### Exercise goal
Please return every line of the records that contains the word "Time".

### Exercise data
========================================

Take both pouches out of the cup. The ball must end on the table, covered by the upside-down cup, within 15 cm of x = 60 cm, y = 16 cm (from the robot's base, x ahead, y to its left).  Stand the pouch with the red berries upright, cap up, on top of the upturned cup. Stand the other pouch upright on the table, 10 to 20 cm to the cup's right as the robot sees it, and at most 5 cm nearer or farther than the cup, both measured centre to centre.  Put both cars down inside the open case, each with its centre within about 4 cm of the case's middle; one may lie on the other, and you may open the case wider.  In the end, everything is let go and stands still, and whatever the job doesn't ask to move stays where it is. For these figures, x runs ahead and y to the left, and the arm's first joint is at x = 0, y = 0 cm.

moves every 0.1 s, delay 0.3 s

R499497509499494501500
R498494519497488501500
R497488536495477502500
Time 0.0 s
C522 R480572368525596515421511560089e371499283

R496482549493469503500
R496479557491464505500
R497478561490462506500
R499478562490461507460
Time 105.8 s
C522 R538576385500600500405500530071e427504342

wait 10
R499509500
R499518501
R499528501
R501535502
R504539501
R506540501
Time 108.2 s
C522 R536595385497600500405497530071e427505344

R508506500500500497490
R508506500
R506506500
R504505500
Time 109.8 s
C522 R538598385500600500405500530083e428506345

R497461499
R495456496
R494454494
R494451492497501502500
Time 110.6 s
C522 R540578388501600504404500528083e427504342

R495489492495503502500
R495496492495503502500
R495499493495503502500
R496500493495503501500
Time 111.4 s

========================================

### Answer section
Time 0.0 s
Time 105.8 s
Time 108.2 s
Time 109.8 s
Time 110.6 s
Time 111.4 s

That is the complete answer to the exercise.